There are an estimated 65.7 million caregivers in this country. Many have total responsibility for the care of an elderly parent or relative, spouse, or disabled child; many others provide partial care, as needed, to help someone continue to be independent in their own home. After my experience as the director of a government social services agency that included services for seniors and an adult day care, I know how difficult it is to have full responsibility for the care of a loved one. I know about the emotional, physical and even financial toll on the caregiver and I also know how important it is for the caregiver to maintain their own body/mind/spirit balance.
The latest experience of my reinvention journey takes me into the new role of caregiver – at least partially – for my Mom, who recently had a “mini” stroke. The effects of the stroke are minor and she is able to continue living in her own house but, she does need more of my attention and support than before and we each find ourselves being presented with new challenges. She is learning to adapt to the minor physical limitations caused by the stroke and I’m adjusting to an increase in her dependence on me. Realistically, we know there will most likely be greater challenges in the future but, Mom is determined to be as independent as possible and I’m determined to help her achieve that. Fortunately, she lives close to me so I can help her to be independent in her own home and, if we reach a point where that isn’t possible, she will move in with me. She knows I will do everything in my power to keep her out of a nursing home but, she also understands there are things that are beyond our control. We will do our part and the rest is up to God.
I have a close, loving relationship with my Mom and that makes being her caregiver – whether part-time or eventually full-time – much easier for me. I feel blessed that I have the opportunity to give back some of the care and love she has given me. I’ve observed a lot of caregiver situations, especially with elderly parents and their adult children, that were contentious at best and hostile at worst. I’ve seen elderly parents resisting everything their children try to do for them and giving them a hard time every step of the way. I’ve seen situations where caregivers were neglectful or even abusive or more concerned with money than the comfort of the person for whom they were responsible. I’ve also seen adult children in bitter arguments with each other because they were left no care directives and crucial financial decisions had not been made in advance. As uncomfortable as these conversations are, it is essential that we have them with our parents as they get older. I’m grateful now that my parents and I had several honest conversations about their old age care. They also got their finances and important documents in order and shared that information with me.
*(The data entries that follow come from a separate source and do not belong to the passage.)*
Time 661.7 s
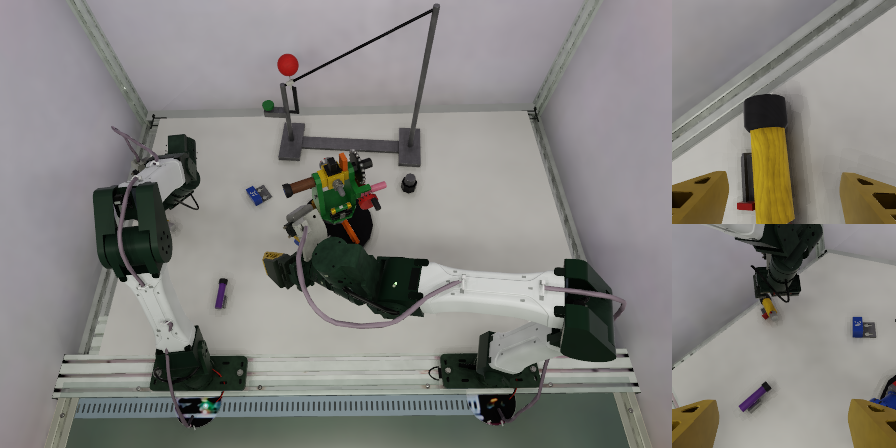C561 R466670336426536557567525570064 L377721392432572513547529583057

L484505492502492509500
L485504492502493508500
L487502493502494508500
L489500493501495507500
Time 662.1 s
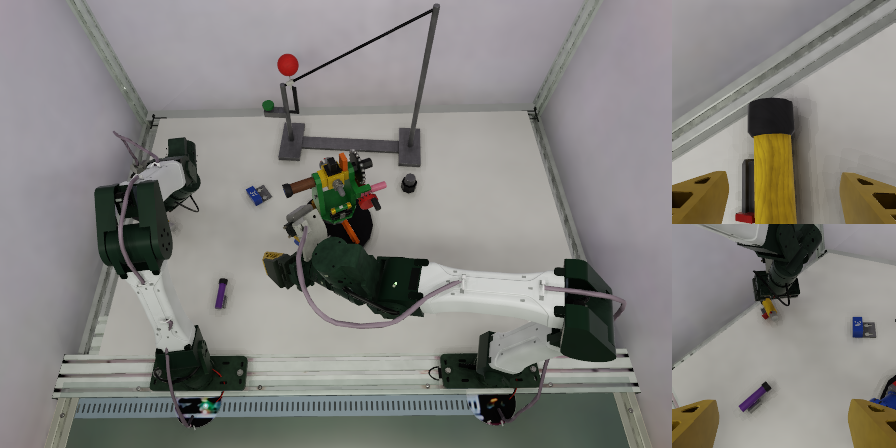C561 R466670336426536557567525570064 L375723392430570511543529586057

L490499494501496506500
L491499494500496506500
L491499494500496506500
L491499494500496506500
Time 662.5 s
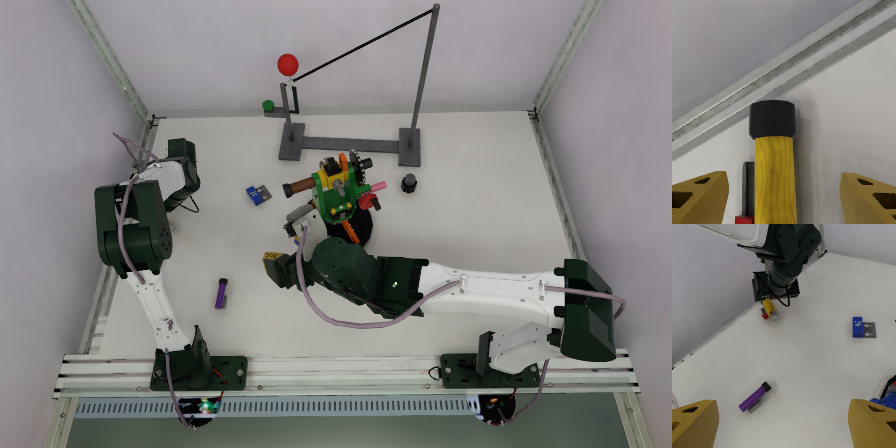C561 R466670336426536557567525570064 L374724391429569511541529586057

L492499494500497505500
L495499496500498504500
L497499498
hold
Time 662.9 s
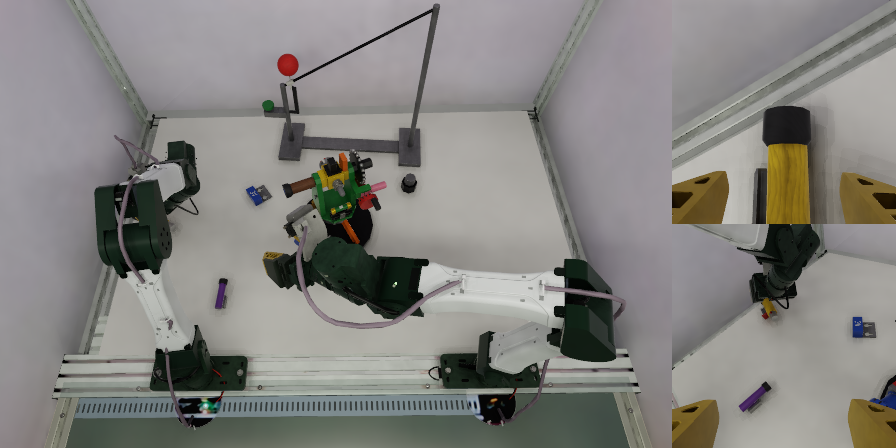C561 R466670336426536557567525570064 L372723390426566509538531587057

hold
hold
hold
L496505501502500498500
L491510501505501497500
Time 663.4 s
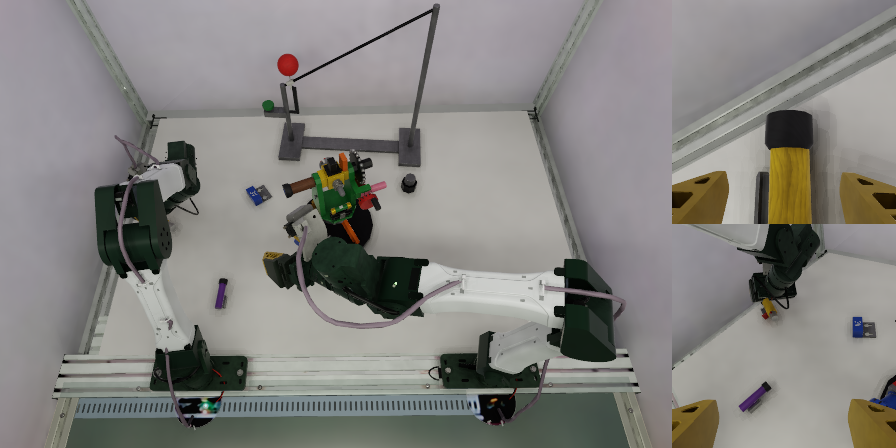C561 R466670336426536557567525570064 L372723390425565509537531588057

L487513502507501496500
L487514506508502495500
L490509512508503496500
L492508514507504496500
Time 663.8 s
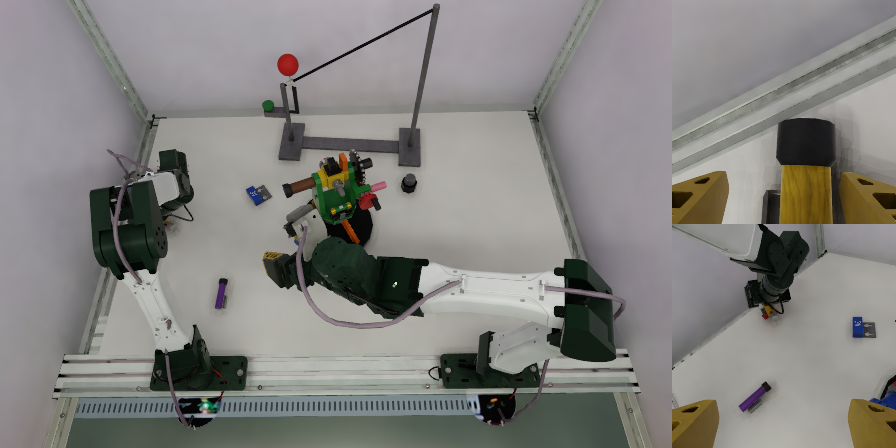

There is a good chance that you will, at some point in your life, be a caregiver for someone. I’m not in the stressful and demanding position of a full-time caregiver but I do know a lot about how to maintain a body/mind/spirit balance that can be applied to any stressful situation. Here are some suggestions for caregivers:
• don’t forget to take care of your own health – eat a nutritious diet, get plenty of sleep, exercise regularly
• find ways to relax – reading, walking my dog, watching British TV, listening to a relaxation cd are some things that work for me
• take regular breaks from care giving – no matter how much you love someone, taking care of them 24-7 will drain you and then you won’t be any good to anyone. Don’t be afraid to ask for or hire help!
• if you’re caring for an elderly parent with whom you’ve had a difficult relationship, it’s going to be up to you to make peace with your history because they’re not going to change at this late stage. Same goes for relationships with your siblings – you can go your separate ways after your parent is gone but, for now, keeping things civil will help everyone.
• if you’re the primary caregiver for someone with a serious illness consider joining a support group
• remember that ultimately YOU are not in control!